Зал этот был необычайно высок, а потолок его, изображавший звездное небо, где на синем фоне сияли тысячи сверкающих звезд, покоился на огромных колоннах. Одни из них были сделаны в виде финиковых пальм, другие – в форме ливанских кедров. Пальмовые листья и хвоя кедров были искусно изготовлены из раскрашенной материи. Изящные арки из голубоватой ткани повисли между колоннами над всем залом. А у задней, восточной стены ткань эта была собрана складками в виде раковины, усеянной зеленым и синим бисером, перламутром, прозрачными пластинками слюды и другими украшениями, являясь своеобразным балдахином над высоким троном. Сам трон представлял собой щит, охраняемый двумя львами, образовывавшими его подлокотники, а ножки были сделаны в виде четырех связанных пленных азиатов, изнемогающих под бременем щита.
Тяжелые ковры, устилавшие пол, изображали морское дно: на голубом фоне виднелись причудливые раковины, рыбы и морские растения. Для вельмож государства и военачальников вокруг столов тонкой работы было расставлено триста кресел.

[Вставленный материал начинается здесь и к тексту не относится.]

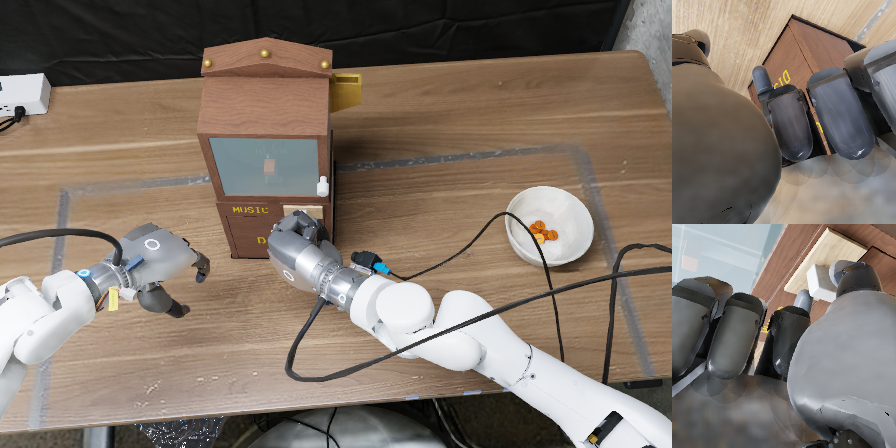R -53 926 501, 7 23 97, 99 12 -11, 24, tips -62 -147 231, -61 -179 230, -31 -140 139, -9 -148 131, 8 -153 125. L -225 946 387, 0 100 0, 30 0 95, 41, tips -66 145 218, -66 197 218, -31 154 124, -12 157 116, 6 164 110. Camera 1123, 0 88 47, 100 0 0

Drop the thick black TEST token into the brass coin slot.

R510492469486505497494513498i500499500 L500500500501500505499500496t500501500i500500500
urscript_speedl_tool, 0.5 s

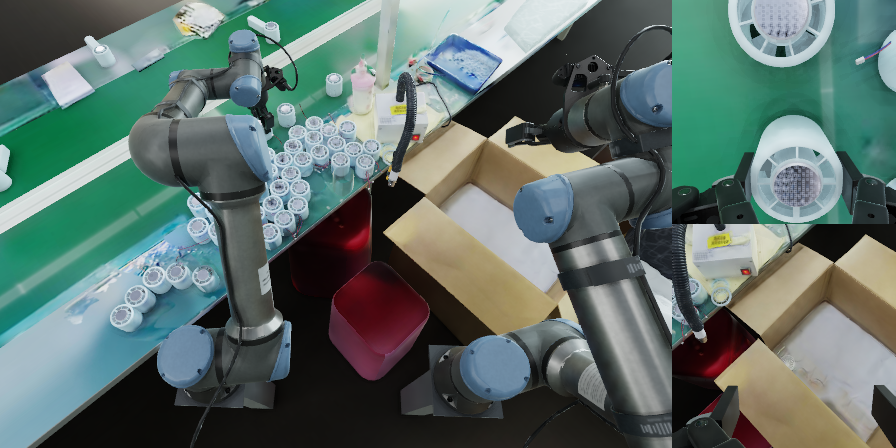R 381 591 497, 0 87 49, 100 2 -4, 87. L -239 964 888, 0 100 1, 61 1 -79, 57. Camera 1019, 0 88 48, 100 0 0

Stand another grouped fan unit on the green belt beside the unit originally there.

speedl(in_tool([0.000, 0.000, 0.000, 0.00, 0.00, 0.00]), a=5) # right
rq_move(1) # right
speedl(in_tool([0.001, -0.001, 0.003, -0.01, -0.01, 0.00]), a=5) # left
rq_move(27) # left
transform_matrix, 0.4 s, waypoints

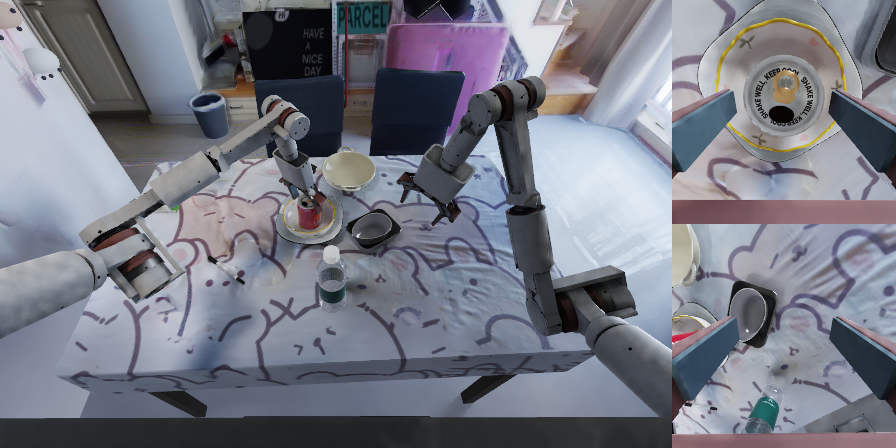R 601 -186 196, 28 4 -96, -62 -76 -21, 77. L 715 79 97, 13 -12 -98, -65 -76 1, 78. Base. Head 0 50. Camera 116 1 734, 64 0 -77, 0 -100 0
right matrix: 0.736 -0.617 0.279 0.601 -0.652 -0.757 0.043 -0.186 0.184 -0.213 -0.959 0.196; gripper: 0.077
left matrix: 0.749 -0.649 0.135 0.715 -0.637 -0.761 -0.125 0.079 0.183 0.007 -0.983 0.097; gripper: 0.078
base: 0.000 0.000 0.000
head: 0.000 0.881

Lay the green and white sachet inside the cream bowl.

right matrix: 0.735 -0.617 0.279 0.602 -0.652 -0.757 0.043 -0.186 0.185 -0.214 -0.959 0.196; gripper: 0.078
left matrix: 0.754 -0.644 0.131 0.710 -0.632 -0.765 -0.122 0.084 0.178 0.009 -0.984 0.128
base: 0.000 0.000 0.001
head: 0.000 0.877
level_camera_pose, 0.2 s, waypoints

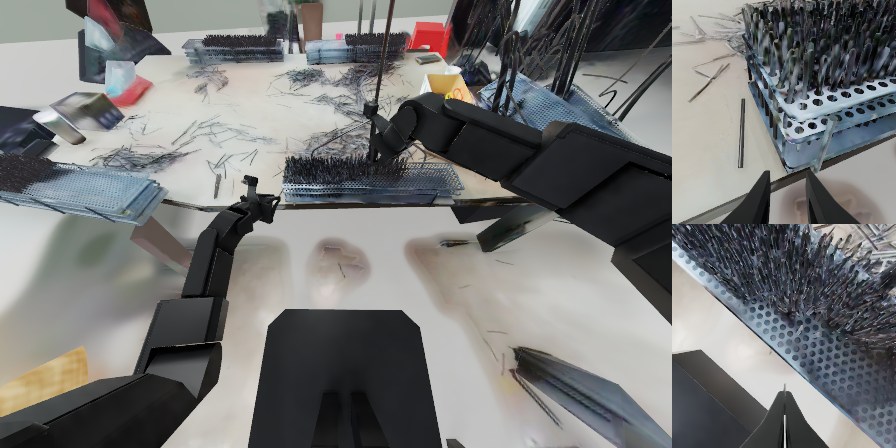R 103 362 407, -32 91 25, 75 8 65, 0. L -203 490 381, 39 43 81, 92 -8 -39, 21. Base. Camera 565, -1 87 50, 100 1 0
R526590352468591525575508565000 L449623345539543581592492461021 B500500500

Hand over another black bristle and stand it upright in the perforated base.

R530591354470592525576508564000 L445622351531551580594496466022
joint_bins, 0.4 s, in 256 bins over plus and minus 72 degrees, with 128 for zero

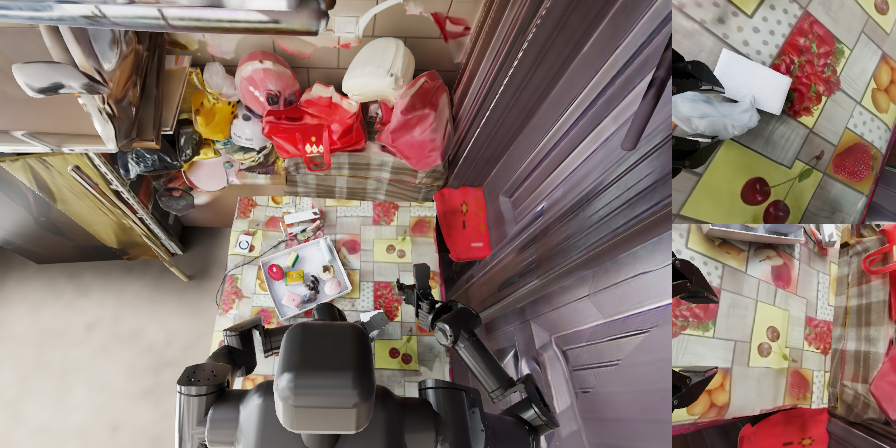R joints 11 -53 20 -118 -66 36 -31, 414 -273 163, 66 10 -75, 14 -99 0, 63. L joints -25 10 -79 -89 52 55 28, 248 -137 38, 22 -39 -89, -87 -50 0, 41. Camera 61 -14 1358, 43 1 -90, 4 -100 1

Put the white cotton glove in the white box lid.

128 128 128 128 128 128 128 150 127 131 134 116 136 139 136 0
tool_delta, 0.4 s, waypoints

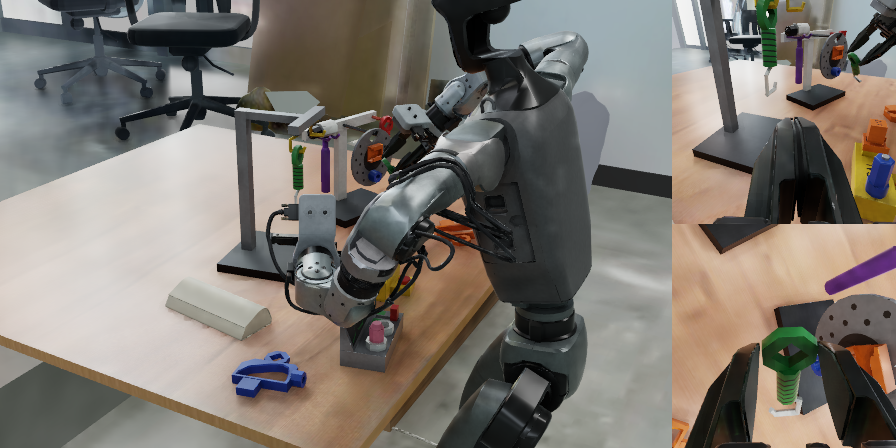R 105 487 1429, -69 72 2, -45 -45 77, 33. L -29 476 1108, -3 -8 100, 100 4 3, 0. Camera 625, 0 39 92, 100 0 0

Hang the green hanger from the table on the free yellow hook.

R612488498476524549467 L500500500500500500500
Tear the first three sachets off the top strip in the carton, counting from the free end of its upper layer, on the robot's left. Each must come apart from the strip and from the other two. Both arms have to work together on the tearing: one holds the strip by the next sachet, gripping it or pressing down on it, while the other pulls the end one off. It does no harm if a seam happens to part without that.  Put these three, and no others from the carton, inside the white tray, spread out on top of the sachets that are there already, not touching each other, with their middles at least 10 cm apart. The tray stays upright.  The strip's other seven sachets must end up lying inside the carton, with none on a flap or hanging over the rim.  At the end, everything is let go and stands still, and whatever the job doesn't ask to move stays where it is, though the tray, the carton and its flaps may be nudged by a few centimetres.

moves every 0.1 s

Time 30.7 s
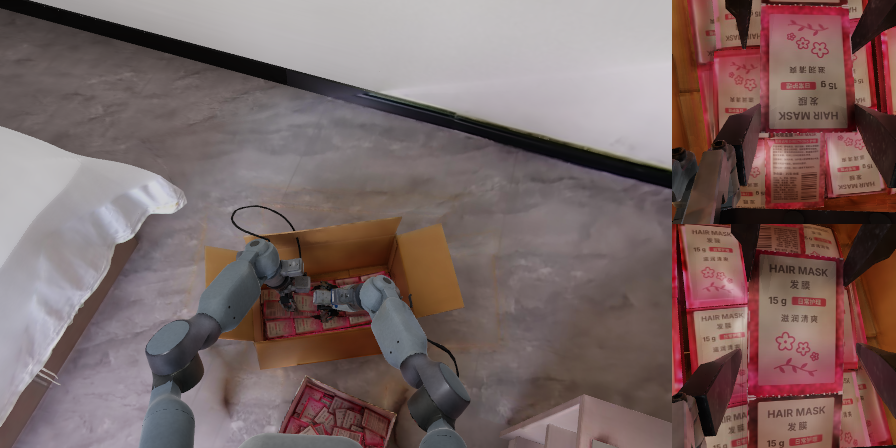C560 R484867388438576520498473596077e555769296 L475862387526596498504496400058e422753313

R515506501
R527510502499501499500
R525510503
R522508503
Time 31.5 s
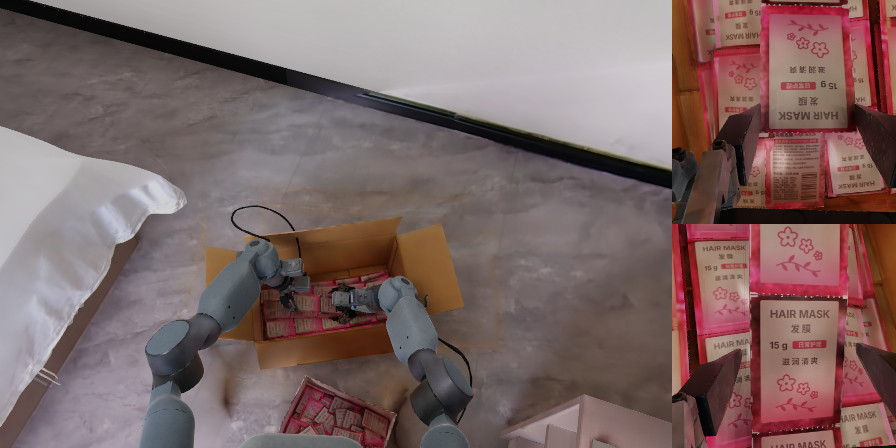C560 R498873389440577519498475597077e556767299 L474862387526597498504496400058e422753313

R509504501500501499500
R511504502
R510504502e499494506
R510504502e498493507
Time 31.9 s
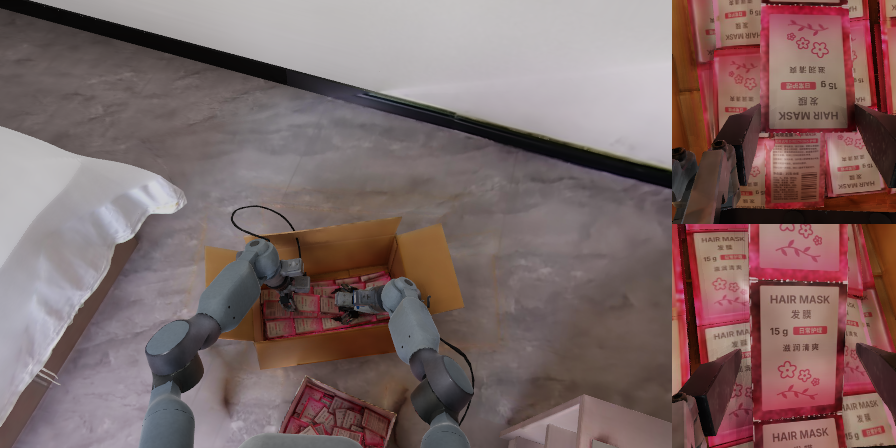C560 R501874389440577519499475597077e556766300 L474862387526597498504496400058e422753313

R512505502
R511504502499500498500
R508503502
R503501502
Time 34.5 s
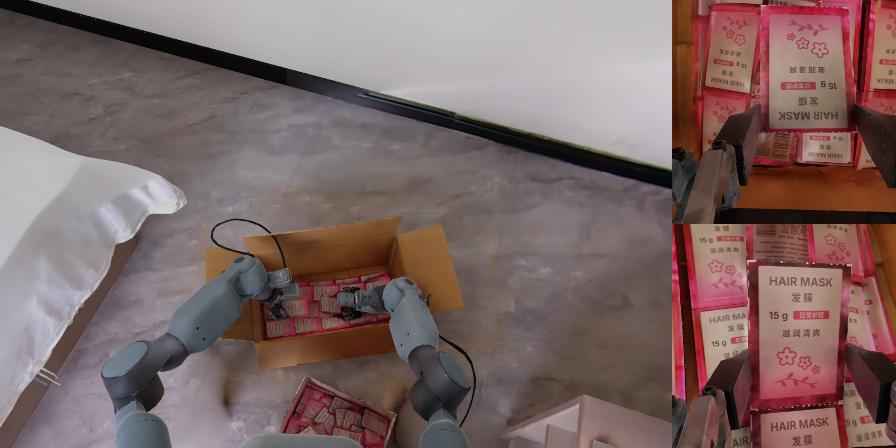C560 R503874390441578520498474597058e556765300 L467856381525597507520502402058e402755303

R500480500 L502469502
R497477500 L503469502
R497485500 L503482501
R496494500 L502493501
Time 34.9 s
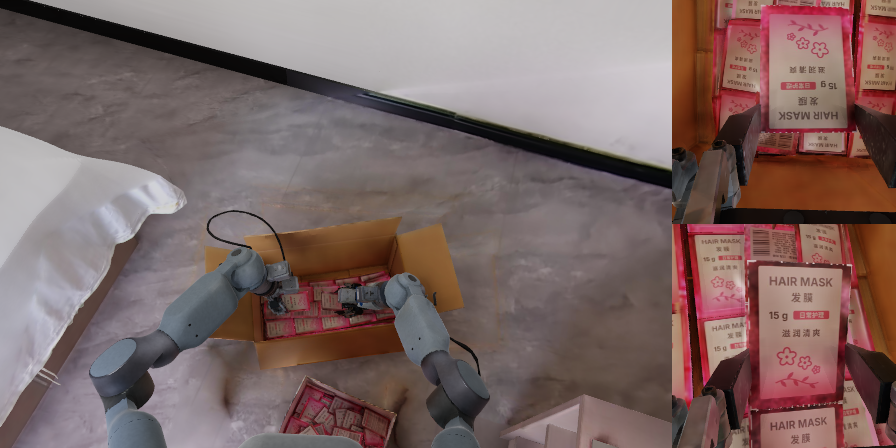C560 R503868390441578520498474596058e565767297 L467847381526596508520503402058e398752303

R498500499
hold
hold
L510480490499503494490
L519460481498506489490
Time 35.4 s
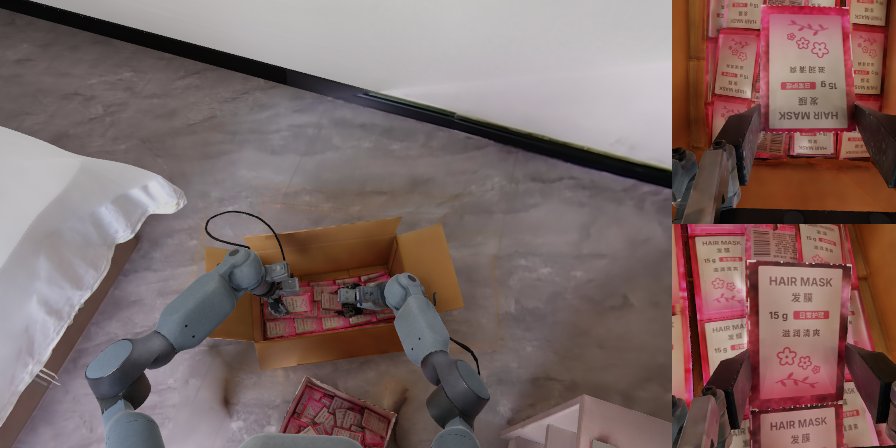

Во дворе висели тысячи ламп в форме лилий и тюльпанов; около лестницы стояли огромные корзины, полные роз, – ими должны были усыпать пол перед фараоном, когда он войдет во дворец.
Спальни фараона и членов его семьи тоже были роскошно убраны. Стены покрывала пурпурная ткань, затканная золотом, легкие облака белой материи, слегка отливавшей голубизной, покрывали потолки, а полы вместо ковров были застелены шкурами жирафов.
Ближе к городу располагались помещения для гвардии и телохранителей, а также конюшни, отделенные от дворца садом.
Сверкающий позолотой павильон, весь убранный цветами, предназначался для тех коней, что были запряжены в колесницу фараона во время сражения при Кадеше, – Рамсес посвятил их богу солнца.
Везир Ани вместе с Катути обходил роскошные покои этого спешно сооруженного здания.
– Мне кажется, все удалось как нельзя лучше, – заметила вдова.
– Одного только не пойму, – сказал Ани. – Чему я должен больше удивляться: то ли твоей изобретательности, то ли твоему тонкому вкусу?
– Оставь это, – улыбнулась Катути. – Если во мне что-нибудь и заслуживает похвалы, так это мое усердие на службе тебе. Чего только не пришлось придумывать, изобретать, учитывать в этой противной болотистой местности, где воздух кишит омерзительными насекомыми, пока удалось построить этот дворец!